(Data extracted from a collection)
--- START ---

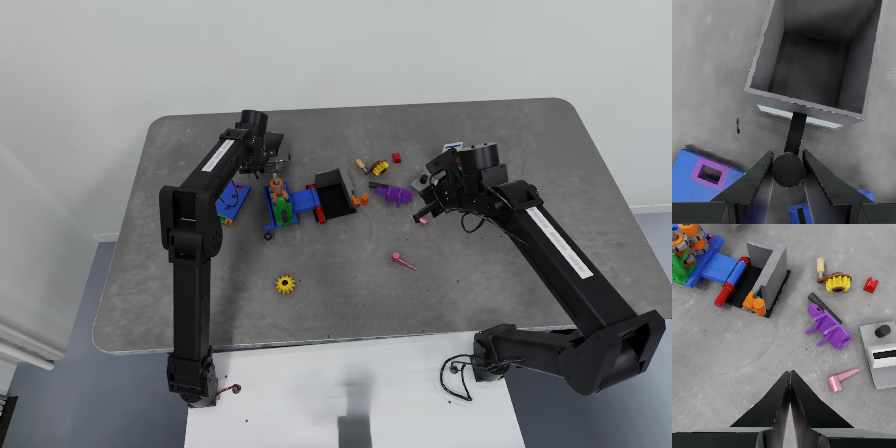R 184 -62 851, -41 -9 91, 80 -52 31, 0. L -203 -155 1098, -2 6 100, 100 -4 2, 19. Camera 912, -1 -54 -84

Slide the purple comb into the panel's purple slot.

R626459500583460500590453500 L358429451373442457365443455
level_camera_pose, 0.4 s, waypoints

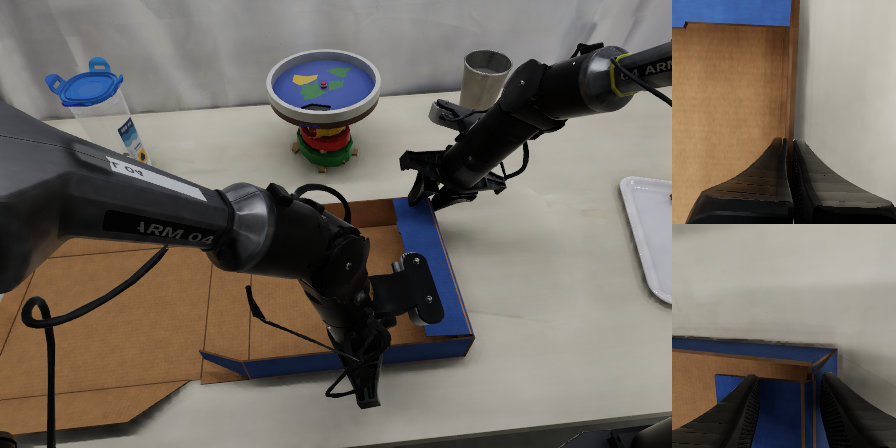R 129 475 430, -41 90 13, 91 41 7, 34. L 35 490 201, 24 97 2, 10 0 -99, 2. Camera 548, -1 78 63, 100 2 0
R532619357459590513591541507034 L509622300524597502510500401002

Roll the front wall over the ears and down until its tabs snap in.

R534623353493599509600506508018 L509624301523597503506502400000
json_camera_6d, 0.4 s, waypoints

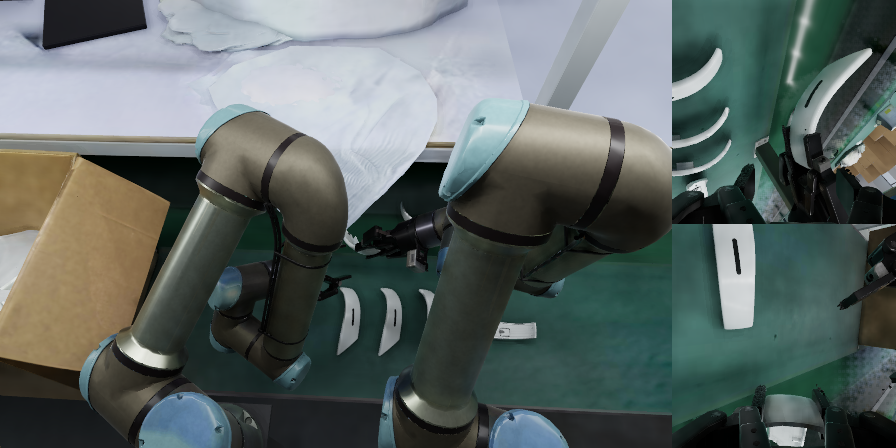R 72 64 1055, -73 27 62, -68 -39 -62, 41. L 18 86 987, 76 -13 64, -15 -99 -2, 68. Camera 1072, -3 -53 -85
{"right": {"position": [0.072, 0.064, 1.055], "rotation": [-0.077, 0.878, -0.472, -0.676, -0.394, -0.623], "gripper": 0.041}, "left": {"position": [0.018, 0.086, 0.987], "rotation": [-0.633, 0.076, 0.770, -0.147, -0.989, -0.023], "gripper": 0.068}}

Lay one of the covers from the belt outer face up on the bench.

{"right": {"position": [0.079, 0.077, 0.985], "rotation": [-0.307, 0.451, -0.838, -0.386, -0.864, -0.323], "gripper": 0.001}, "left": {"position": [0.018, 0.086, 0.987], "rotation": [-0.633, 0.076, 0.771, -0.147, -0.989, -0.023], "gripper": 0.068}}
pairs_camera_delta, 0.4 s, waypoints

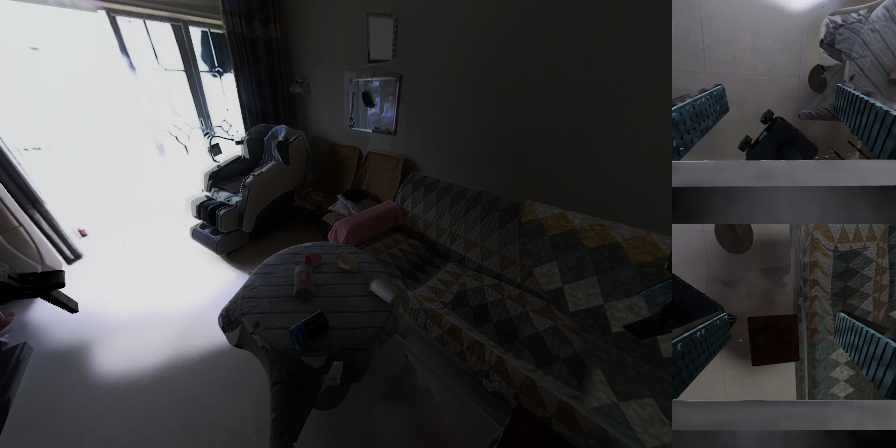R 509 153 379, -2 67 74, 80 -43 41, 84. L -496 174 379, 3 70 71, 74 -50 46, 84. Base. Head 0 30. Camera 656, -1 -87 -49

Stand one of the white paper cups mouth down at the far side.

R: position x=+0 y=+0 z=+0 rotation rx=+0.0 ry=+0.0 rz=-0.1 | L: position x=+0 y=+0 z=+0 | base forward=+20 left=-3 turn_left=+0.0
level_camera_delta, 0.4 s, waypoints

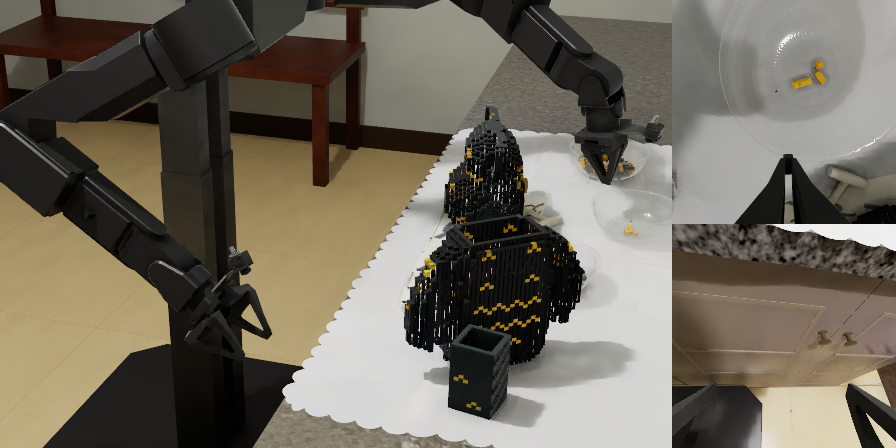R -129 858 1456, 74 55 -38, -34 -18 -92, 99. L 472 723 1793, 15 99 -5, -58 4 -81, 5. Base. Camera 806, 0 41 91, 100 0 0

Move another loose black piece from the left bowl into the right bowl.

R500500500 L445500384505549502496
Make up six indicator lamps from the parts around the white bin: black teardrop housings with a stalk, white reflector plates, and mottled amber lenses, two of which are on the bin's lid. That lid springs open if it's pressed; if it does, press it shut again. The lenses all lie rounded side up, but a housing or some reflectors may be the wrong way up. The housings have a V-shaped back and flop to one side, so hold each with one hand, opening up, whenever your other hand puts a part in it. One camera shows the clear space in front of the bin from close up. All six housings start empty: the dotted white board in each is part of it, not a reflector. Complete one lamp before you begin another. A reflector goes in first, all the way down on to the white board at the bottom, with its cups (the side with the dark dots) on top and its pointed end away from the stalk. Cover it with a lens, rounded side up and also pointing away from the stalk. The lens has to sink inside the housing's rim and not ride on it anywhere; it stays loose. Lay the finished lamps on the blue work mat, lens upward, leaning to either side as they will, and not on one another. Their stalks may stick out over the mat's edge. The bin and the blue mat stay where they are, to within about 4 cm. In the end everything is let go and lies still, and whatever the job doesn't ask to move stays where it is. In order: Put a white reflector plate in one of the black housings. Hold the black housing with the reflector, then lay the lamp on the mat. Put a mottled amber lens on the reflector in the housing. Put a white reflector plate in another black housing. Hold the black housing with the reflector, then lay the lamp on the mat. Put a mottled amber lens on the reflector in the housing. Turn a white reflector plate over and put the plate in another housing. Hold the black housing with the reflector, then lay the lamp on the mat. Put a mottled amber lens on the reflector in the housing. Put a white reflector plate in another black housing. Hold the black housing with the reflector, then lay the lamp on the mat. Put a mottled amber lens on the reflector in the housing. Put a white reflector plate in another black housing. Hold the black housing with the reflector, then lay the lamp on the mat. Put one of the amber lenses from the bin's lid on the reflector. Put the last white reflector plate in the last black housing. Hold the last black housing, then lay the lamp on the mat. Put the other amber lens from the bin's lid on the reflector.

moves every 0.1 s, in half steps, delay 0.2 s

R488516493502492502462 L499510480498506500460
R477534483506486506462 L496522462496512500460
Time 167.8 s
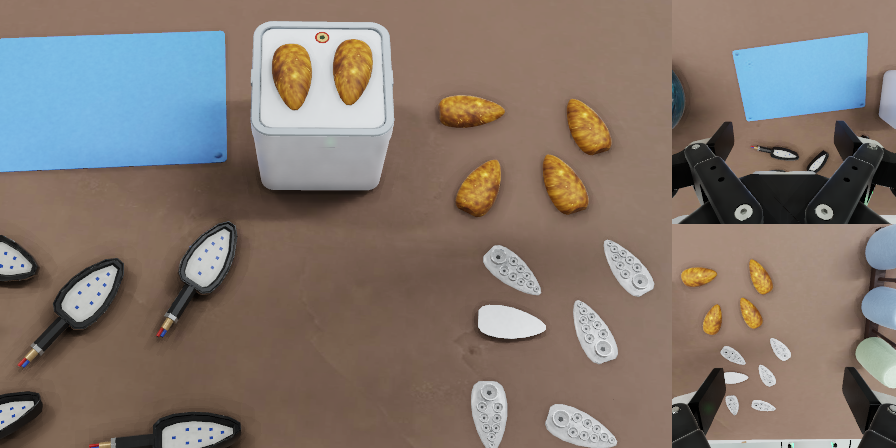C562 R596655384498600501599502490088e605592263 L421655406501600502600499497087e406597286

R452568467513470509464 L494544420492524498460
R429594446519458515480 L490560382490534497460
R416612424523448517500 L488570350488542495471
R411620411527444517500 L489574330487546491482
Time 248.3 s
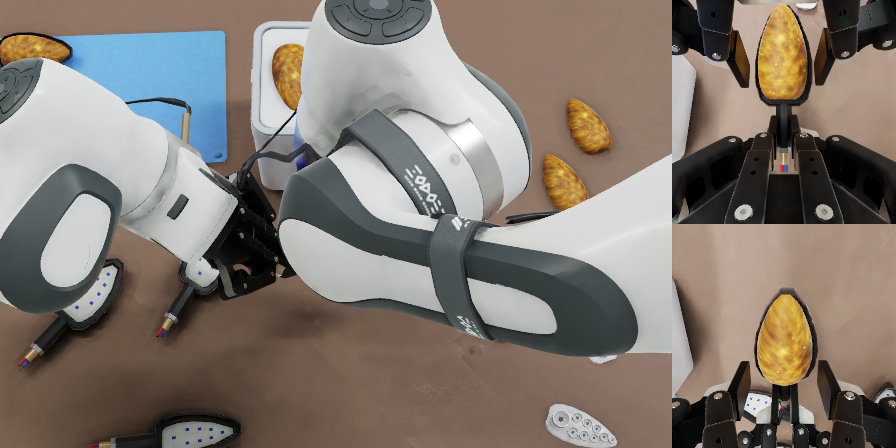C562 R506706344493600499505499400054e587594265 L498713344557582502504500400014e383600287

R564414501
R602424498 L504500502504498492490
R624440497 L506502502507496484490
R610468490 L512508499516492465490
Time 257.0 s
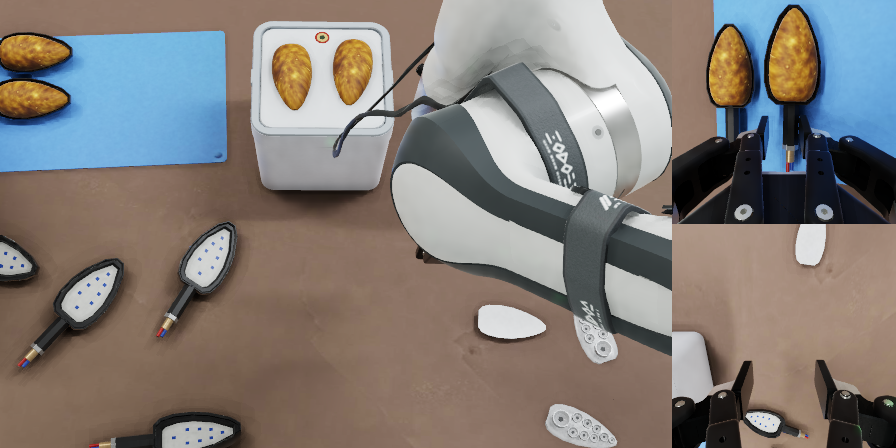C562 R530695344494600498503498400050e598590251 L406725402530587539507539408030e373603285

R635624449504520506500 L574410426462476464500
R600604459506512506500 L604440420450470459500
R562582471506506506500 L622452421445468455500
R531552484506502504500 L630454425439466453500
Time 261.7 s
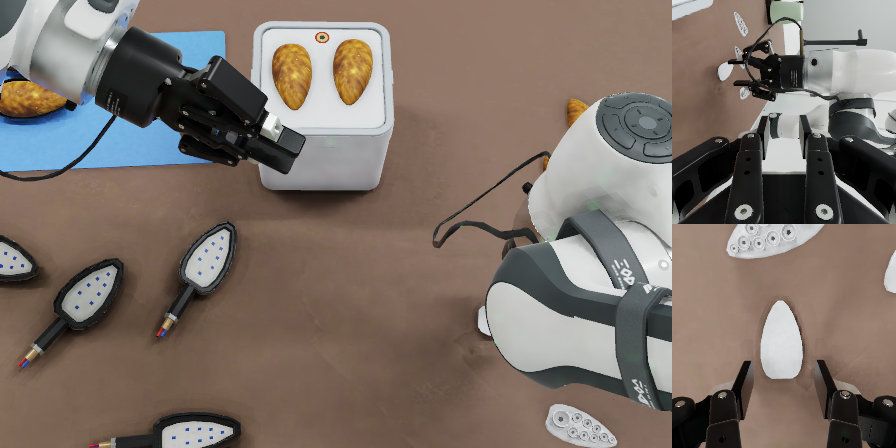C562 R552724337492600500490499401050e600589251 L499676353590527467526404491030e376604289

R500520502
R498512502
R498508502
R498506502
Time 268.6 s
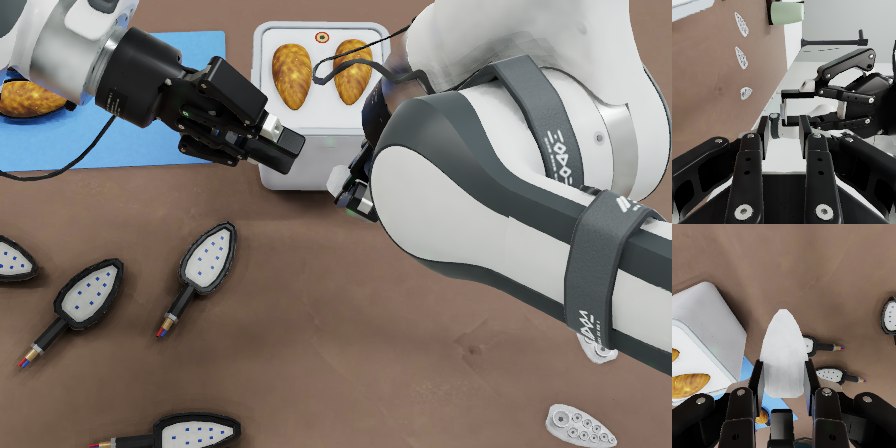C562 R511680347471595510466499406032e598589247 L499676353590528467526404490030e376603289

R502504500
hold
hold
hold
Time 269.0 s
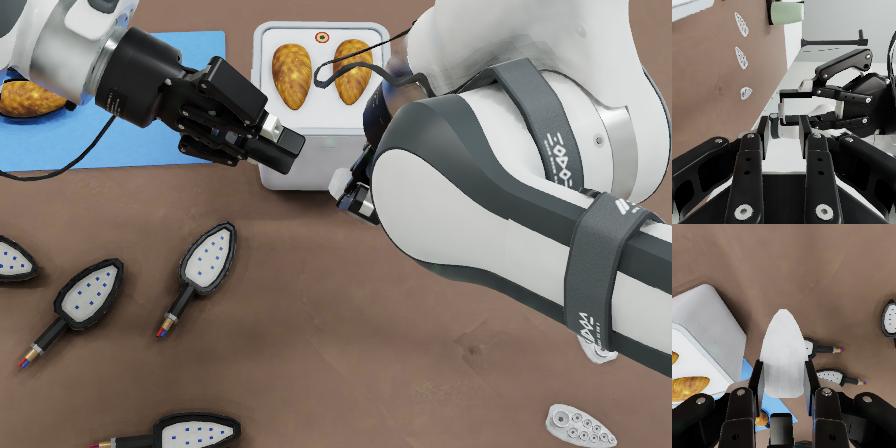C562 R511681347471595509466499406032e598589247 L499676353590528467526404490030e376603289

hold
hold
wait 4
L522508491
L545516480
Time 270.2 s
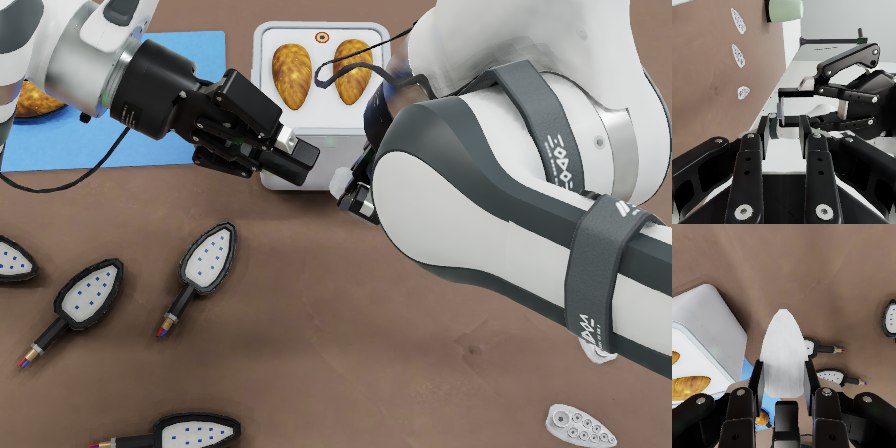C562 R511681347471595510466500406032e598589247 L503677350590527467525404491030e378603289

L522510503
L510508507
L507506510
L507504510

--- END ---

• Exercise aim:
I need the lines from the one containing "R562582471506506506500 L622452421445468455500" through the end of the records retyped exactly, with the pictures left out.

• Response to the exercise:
R562582471506506506500 L622452421445468455500
R531552484506502504500 L630454425439466453500
Time 261.7 s
C562 R552724337492600500490499401050e600589251 L499676353590527467526404491030e376604289

R500520502
R498512502
R498508502
R498506502
Time 268.6 s
C562 R511680347471595510466499406032e598589247 L499676353590528467526404490030e376603289

R502504500
hold
hold
hold
Time 269.0 s
C562 R511681347471595509466499406032e598589247 L499676353590528467526404490030e376603289

hold
hold
wait 4
L522508491
L545516480
Time 270.2 s
C562 R511681347471595510466500406032e598589247 L503677350590527467525404491030e378603289

L522510503
L510508507
L507506510
L507504510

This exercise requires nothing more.